On the 35th floor of the Equitable Center in Midtown Manhattan, a high-stakes chess match with a prize of $1.1 million was being played in earnest. It was May 11, 1997.
World chess champion Garry Kasparov, to this day considered one of the greatest chess players of all time, furrowed his brow as Game 6 – the last game in this match – went on. Then, he stood up and walked away, conceding the game to his opponent: IBM supercomputer Deep Blue.
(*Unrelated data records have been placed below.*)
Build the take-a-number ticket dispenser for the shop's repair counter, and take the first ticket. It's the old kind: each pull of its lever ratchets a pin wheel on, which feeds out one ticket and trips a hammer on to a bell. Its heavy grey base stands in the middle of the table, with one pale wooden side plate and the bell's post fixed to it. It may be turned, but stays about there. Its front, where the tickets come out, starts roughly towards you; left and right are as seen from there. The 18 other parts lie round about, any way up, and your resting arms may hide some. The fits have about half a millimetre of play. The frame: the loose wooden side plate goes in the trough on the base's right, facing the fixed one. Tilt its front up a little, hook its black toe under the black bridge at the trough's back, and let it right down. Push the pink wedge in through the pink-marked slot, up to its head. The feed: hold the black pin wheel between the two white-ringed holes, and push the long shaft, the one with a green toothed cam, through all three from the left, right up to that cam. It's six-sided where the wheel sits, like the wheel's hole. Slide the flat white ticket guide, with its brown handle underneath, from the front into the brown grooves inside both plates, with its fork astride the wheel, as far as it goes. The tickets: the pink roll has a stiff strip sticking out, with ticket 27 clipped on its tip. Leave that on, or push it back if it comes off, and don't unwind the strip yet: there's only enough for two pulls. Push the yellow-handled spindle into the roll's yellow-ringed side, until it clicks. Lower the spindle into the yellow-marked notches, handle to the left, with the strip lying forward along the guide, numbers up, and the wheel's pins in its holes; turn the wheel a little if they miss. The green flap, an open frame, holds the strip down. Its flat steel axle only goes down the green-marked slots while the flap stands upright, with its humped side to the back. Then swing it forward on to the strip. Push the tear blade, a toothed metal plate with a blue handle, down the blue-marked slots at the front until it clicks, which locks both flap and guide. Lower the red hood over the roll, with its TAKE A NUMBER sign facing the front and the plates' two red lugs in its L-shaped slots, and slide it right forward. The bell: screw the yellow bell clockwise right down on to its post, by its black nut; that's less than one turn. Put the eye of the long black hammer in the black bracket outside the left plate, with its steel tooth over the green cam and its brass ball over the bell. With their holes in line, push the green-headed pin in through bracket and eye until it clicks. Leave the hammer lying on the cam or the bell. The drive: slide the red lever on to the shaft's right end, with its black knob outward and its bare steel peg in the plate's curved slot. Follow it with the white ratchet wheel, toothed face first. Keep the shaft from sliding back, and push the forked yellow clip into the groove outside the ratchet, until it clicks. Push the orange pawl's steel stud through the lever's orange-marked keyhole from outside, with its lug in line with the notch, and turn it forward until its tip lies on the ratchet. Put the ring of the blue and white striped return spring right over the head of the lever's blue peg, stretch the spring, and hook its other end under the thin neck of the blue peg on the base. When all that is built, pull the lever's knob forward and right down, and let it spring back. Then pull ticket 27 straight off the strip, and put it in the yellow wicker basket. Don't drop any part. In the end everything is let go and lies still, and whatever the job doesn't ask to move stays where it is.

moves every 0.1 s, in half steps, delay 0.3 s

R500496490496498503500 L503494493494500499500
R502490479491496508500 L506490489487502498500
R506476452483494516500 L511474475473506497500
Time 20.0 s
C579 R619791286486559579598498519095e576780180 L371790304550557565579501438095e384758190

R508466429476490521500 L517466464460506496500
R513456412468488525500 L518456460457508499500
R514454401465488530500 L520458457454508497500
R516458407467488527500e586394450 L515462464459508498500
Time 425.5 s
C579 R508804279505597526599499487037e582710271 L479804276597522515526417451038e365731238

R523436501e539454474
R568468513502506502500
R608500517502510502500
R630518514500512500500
Over 9 days, man competed against the machine. The machine won.
That globally publicized event 25 years ago, the first time a computer had prevailed against a world chess champion, showcased one of the greatest accomplishments in artificial intelligence since the 1950s.
But today’s computer chess engines, with increases in computing power and programming techniques, can outplay Deep Blue. How? They are powered by AI that learns while Deep Blue had relied mainly on a programmed understanding of chess.
This watershed moment in 1997 not only cemented IBM’s status as an AI innovator, but it led to a leap forward: the Watson supercomputer, which used machine learning and natural language processing to defeat Jeopardy champions Ken Jennings and Brad Ritter in 2011. IBM's next Grand Challenge started in 2012 with the development of Project Debater, a computer that could take on expert human debaters. (See accompanying story.)
“There’s been a huge increase in the capability of AI systems since 1997,” Deep Blue co-creator Murray Campbell told AI Business. “It’s mostly driven by the rise of machine learning.”
Over the last 10 to 15 years in particular, deep learning and neural networks have driven almost all of the attention and value in AI, he said. This includes game playing programs such as DeepMind’s AlphaGo software that beat the world Go champion Lee Sedol in 2016.